Near Catani Gardens they saw a digital billboard. A woman with long, streaming hair was swimming in a bright azure ocean. Then a young man was running in the sun, alongside a luxury yacht—glittering with silver and white metal. The swimmer was about to reach the surface as the man dove into the water. A sudden split screen in slow motion showed the two people moving towards each other. There was a white-capped wave breaking into particles that fused into a swirling pulse of energy after the diver and the swimmer crashed. It all settled into the shape of a perfume bottle, around which wound a red satin ribbon with the word Heatseeker.
“It’s a slow explosion,” Avon said when they started moving again. “Everything drifting out in a million directions. A wonder the world doesn’t disintegrate with all those incalculable vectors. My son was a mathematician. He would have been able to explain with one of his theories how it all continues to cohere despite the ricocheting shrapnel we feel. I’m sure that’s simply my perspective. Your own thinking plays out in what you see. What do you think?” Avon was gazing out the window at the long desolate boardwalk along St Kilda beach. Perhaps he wasn’t really expecting an answer.
“A world of traffic,” Koschade said. “Some days I barely see the cars. It’s all just moving lights over a black ribbon.”
They didn’t talk for a few minutes. Charles felt as though his passenger was was waiting for him to say something more. To prove he wasn’t an outmoded automaton at the wheel of a taxi randomly throwing out barely understood words.
“Do you remember the first time someone showed you a picture of the planet and told you that’s where we live? My parents blu-tacked a poster of the Earth on my wall and thought I would be delighted. I wasn’t—told them it wasn’t true and shook my head, crying every night for a week, even when they pulled that poster down. I believed them but I said I didn’t because it scared me that we lived on a bubble. It would be so easy for that bubble to pop. Around that time, a neighbourhood friend I played with died while mucking around with firecrackers—so that probably had something to do with it. As I grew up, satellites gave us better images of t
he planet, and it didn’t look like a bubble on a shitty poster anymore. At some point though you realise that there’s a layer of gases drifting over a vast mass of moving rock, trapped in an orbit around the sun. What we’re a part of is an incredibly thin membrane really, when you take in the size and density of everything else trapped by the same star. So it still feels precarious, but I reckon we prefer images of heaving oceans, billowing clouds filling the skies, fields of rolling grass, making everything appear endless.”

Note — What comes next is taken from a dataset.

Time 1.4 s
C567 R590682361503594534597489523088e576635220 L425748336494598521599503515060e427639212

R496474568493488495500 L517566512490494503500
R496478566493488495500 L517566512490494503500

They passed the Brighton sea baths. Avon had been leaning back into his seat, face to the ocean, turning to Koschade when he stopped speaking. He made a guttural noise with a nod to indicate he was still listening.
“About that same time I came across a story you might have read—‘The Little Match Girl’. There was a line where the freezing girl says, ‘Someone is dying now.’ And then she thinks, ‘When a star falls, a soul rises up to God.’ I know Hans Christian Andersen never saw the planet from the moon or from satellites. If he had, he would have understood there is too much death on the planet to wait for shooting stars. Instead, I imagined each life was a bubble and the oceans were like water in a pot beginning to boil. Each one of those bubbles was the death of a person. And then I thought of milk and the way the whole thing begins to foam when it’s forgotten … it boils right out of the pot and turns everything black.”
Charles stopped at a pedestrian crossing. They were so near the sea he could feel the cold of winter ocean air coming through the glass. A father crossed the street, leading his daughter over to a fish and chip shop. He had another child strapped to his chest in a Babybjörn. All of them wearing beanies, mittens and scarves. The girl had a Rhodesian ridgeback on a leash. She tied the dog to a fence and it strained on the leash to follow her.